Can you use DemoCwl or similar so that the deployed artifacts have naming that is easier to follow in testing?

Copy link
Contributor Author

Choose a reason for hiding this comment

The reason will be displayed to describe this comment to others. Learn more.

I will change this to be unique.

jobQueueArn: string;
// This is actually a pattern that matches all ARNs for potentially relevant
// definitions, since Toil makes its own definitions.
toilJobArn: string;
Copy link
Contributor

Choose a reason for hiding this comment

The reason will be displayed to describe this comment to others. Learn more.

toilJobDefinitionArnPattern would be a more meaningful name

Copy link
Contributor Author

Choose a reason for hiding this comment

The reason will be displayed to describe this comment to others. Learn more.

I will rename this.

Copy link
Contributor Author

Choose a reason for hiding this comment

The reason will be displayed to describe this comment to others. Learn more.

However, a similar change may want to be made to cromwellJobArn, which is also a pattern for engine-managed job definitions:

const cromwellJobArn = Arn.format(
{
account: Aws.ACCOUNT_ID,
region: Aws.REGION,
partition: Aws.PARTITION,
resource: "job-definition/*",
service: "batch",
},
scope as Stack
);
. I don't think that would make sense to do in this PR.

new PolicyStatement({
effect: Effect.ALLOW,
actions: ["batch:DescribeJobDefinitions", "batch:ListJobs", "batch:DescribeJobs", "batch:DescribeJobQueues", "batch:DescribeComputeEnvironments"],
resources: ["*"],
Copy link
Contributor

Choose a reason for hiding this comment

The reason will be displayed to describe this comment to others. Learn more.

I think some of these can have a more limited scope. For example, you know the job queue so possibly batch:DescribeJobQueues can be limited to that arn. You may also be able to limit batch:DescribeJobDefinitions to the toilJobDeinitionArnPattern. You may have to split the policies to do this but in general the number of actions with resources: ["*"] should be as small as possible

Copy link
Contributor Author

Choose a reason for hiding this comment

The reason will be displayed to describe this comment to others. Learn more.

This is just a copy-paste of the policy that Cromwell is using:

new PolicyStatement({
effect: Effect.ALLOW,
actions: ["batch:DescribeJobDefinitions", "batch:ListJobs", "batch:DescribeJobs", "batch:DescribeJobQueues", "batch:DescribeComputeEnvironments"],
resources: ["*"],
}),

Testing any change here is going to take something like an hour of turnaround time to tear down and redeploy the stack, so I'm very reluctant to undertake myself the project of determining what the minimum permission set to use Batch actually is.

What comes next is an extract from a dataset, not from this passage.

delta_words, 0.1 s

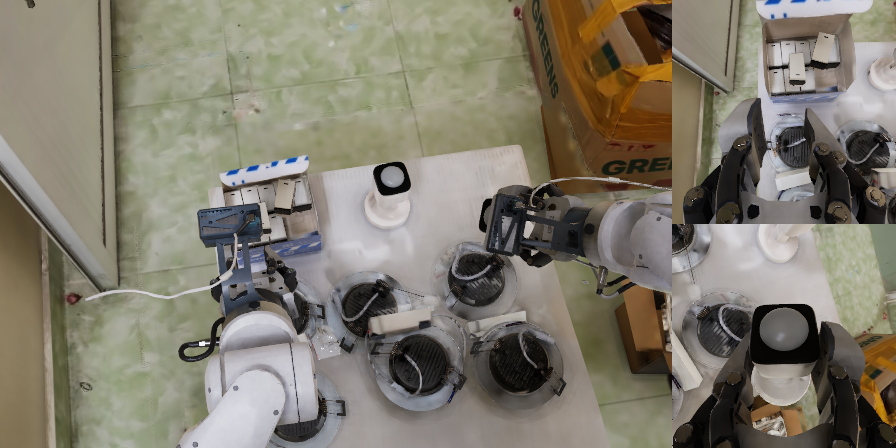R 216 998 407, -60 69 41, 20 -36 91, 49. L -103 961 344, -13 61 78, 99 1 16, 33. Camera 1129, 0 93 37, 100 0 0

I think instead of copy-pasting the code, I will try and base this off the Cromwell policy more directly, so that when the Cromwell permission set gets tightened, Toil will also be fixed.

new PolicyStatement({
effect: Effect.ALLOW,
actions: ["sdb:*"],
resources: ["*"],
Copy link
Contributor

Choose a reason for hiding this comment

The reason will be displayed to describe this comment to others. Learn more.

Is it possible to know this arn and restrict to it?

Copy link
Contributor Author

Choose a reason for hiding this comment

The reason will be displayed to describe this comment to others. Learn more.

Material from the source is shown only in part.